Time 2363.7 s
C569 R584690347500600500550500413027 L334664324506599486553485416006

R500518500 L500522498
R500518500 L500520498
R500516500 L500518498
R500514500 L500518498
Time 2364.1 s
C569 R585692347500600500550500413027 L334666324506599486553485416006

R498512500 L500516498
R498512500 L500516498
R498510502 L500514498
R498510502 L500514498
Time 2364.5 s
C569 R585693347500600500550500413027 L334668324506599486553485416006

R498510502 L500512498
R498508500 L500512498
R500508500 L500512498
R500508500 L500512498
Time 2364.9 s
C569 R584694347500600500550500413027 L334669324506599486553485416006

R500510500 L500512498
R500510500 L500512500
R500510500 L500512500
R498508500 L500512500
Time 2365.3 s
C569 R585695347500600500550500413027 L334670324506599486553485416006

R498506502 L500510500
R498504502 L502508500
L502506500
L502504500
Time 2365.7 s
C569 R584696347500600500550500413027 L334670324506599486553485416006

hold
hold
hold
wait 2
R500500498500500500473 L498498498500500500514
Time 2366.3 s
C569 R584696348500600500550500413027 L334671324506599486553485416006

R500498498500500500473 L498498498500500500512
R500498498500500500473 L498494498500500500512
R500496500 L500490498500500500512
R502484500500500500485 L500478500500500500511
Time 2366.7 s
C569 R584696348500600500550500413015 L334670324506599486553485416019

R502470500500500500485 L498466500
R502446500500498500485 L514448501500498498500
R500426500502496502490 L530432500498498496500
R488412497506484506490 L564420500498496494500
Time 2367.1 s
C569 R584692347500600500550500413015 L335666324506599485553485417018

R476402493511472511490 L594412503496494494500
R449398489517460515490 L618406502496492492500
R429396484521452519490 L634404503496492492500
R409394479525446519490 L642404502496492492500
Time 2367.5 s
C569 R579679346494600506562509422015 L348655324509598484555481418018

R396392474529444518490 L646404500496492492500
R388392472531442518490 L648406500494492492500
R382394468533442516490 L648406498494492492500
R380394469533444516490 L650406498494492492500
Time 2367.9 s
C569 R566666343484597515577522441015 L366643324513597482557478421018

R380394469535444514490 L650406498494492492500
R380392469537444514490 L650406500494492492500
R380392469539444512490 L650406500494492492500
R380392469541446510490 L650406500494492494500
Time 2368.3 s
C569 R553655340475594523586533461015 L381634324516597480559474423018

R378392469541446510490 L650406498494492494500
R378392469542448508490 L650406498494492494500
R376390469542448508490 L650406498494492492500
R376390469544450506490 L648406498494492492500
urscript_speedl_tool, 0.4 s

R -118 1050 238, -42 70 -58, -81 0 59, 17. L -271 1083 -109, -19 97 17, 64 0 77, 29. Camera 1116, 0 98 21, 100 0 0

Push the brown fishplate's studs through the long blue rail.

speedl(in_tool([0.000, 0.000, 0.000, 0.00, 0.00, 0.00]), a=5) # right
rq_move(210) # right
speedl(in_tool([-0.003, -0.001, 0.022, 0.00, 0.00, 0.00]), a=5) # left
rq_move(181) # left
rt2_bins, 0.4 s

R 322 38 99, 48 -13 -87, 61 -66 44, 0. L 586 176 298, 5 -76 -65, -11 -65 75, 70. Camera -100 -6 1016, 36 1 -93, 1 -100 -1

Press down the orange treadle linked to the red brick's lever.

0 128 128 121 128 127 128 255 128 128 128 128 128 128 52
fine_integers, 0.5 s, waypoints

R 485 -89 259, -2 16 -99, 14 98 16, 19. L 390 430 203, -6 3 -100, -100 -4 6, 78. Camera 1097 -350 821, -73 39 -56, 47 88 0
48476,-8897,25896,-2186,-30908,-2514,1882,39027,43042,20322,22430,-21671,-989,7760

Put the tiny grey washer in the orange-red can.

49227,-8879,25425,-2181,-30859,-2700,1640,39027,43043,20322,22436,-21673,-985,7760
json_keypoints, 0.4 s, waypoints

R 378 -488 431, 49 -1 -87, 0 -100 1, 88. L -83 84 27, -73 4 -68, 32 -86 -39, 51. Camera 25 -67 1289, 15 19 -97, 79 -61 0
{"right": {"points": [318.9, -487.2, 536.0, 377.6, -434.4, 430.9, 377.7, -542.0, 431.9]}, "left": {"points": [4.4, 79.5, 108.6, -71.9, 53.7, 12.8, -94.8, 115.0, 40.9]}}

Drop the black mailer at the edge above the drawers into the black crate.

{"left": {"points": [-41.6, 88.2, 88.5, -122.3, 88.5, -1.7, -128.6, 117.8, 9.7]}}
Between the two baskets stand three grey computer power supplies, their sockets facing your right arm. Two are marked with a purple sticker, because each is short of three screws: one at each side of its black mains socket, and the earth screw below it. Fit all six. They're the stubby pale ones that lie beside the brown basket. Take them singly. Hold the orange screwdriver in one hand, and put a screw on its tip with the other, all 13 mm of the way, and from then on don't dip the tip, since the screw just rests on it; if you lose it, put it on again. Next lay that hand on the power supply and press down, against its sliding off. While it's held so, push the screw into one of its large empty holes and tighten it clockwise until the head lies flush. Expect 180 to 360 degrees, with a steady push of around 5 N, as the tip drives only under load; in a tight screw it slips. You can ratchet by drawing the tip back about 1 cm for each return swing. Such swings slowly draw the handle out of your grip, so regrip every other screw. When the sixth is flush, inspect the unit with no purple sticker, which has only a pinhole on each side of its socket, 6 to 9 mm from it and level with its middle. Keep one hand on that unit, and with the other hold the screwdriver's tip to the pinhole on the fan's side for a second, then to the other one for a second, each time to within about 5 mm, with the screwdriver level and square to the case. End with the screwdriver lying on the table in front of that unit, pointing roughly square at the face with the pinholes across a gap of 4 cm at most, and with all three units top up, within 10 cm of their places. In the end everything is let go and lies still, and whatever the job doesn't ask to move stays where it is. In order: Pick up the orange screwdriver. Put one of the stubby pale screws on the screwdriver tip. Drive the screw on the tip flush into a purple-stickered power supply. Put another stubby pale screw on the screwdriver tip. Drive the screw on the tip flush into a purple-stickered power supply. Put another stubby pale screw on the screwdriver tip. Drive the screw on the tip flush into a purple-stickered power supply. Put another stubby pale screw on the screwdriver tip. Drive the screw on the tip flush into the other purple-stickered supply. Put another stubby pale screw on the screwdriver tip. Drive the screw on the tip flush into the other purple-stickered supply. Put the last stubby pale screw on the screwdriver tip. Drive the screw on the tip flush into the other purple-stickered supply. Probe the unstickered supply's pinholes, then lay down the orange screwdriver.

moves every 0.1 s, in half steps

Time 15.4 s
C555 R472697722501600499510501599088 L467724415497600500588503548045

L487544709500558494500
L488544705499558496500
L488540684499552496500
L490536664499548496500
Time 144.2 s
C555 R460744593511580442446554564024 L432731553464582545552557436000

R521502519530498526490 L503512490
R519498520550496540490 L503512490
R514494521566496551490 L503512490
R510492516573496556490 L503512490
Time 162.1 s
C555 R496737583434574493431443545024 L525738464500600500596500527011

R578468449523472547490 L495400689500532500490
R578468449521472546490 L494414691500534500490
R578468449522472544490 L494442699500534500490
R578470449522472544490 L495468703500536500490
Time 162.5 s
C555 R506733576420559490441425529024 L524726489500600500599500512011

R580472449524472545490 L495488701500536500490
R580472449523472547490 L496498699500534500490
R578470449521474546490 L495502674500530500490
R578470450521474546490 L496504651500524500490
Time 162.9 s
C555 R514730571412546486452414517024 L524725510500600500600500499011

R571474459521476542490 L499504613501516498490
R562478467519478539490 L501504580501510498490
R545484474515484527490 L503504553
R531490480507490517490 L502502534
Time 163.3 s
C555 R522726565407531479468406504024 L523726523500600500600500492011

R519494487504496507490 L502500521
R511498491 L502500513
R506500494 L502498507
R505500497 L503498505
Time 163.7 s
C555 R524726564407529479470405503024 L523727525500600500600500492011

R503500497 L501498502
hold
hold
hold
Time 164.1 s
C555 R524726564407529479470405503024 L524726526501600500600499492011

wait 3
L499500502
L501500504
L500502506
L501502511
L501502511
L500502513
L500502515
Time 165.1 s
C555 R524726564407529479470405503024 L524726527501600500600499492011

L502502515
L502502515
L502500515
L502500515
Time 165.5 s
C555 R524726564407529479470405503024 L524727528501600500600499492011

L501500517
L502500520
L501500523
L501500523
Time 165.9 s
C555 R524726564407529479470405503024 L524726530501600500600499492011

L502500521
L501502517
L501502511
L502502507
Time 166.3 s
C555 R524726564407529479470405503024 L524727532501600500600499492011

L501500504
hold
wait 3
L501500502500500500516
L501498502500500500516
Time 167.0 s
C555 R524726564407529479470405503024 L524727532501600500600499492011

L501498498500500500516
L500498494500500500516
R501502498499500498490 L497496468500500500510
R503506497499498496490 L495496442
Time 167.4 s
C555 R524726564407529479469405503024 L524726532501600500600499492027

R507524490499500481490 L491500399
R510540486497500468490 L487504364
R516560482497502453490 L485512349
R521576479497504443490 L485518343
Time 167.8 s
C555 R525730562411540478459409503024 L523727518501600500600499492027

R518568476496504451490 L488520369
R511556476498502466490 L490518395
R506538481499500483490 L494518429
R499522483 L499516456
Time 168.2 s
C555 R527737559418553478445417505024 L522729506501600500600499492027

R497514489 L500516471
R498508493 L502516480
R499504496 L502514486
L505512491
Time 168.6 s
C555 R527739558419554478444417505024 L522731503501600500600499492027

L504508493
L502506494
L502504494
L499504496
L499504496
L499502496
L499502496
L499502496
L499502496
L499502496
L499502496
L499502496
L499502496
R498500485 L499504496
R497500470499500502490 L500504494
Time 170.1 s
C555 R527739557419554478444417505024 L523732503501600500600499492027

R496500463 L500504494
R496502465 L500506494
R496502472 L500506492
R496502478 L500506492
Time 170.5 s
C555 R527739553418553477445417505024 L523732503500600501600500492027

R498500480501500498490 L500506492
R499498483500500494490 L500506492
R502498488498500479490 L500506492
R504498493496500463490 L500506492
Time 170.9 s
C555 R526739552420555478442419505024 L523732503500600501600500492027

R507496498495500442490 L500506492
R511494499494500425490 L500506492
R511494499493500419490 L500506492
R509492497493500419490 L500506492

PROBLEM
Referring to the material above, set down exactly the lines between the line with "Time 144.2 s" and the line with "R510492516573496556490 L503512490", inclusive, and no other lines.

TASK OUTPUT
Time 144.2 s
C555 R460744593511580442446554564024 L432731553464582545552557436000

R521502519530498526490 L503512490
R519498520550496540490 L503512490
R514494521566496551490 L503512490
R510492516573496556490 L503512490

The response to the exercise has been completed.